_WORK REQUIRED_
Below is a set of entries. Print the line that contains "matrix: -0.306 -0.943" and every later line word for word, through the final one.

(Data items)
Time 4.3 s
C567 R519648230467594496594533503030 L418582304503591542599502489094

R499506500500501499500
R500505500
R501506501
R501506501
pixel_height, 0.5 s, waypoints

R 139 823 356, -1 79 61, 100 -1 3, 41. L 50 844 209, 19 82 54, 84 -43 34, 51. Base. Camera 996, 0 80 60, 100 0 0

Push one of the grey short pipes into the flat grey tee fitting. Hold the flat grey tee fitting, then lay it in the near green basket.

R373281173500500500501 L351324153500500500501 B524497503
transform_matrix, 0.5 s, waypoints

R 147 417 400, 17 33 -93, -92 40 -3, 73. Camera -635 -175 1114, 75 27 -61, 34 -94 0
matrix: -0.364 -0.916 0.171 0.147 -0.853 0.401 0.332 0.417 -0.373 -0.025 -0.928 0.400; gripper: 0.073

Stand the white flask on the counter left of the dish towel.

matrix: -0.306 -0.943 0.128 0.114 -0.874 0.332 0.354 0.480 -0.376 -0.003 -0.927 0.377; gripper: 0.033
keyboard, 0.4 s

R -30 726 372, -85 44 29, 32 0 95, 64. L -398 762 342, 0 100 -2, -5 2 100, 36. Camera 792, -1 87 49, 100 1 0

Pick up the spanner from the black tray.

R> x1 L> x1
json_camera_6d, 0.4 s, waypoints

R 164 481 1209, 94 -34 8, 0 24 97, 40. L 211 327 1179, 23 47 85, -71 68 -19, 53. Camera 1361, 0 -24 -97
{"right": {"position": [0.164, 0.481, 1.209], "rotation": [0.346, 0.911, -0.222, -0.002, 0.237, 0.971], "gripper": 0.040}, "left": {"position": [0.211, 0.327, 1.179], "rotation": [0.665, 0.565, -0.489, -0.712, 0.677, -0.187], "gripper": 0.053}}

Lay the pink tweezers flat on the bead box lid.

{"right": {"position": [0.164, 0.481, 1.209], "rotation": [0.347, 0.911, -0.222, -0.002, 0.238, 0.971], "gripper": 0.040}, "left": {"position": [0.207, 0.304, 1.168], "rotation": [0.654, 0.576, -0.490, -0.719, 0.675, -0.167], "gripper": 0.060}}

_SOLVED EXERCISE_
matrix: -0.306 -0.943 0.128 0.114 -0.874 0.332 0.354 0.480 -0.376 -0.003 -0.927 0.377; gripper: 0.033
keyboard, 0.4 s

R -30 726 372, -85 44 29, 32 0 95, 64. L -398 762 342, 0 100 -2, -5 2 100, 36. Camera 792, -1 87 49, 100 1 0

Pick up the spanner from the black tray.

R> x1 L> x1
json_camera_6d, 0.4 s, waypoints

R 164 481 1209, 94 -34 8, 0 24 97, 40. L 211 327 1179, 23 47 85, -71 68 -19, 53. Camera 1361, 0 -24 -97
{"right": {"position": [0.164, 0.481, 1.209], "rotation": [0.346, 0.911, -0.222, -0.002, 0.237, 0.971], "gripper": 0.040}, "left": {"position": [0.211, 0.327, 1.179], "rotation": [0.665, 0.565, -0.489, -0.712, 0.677, -0.187], "gripper": 0.053}}

Lay the pink tweezers flat on the bead box lid.

{"right": {"position": [0.164, 0.481, 1.209], "rotation": [0.347, 0.911, -0.222, -0.002, 0.238, 0.971], "gripper": 0.040}, "left": {"position": [0.207, 0.304, 1.168], "rotation": [0.654, 0.576, -0.490, -0.719, 0.675, -0.167], "gripper": 0.060}}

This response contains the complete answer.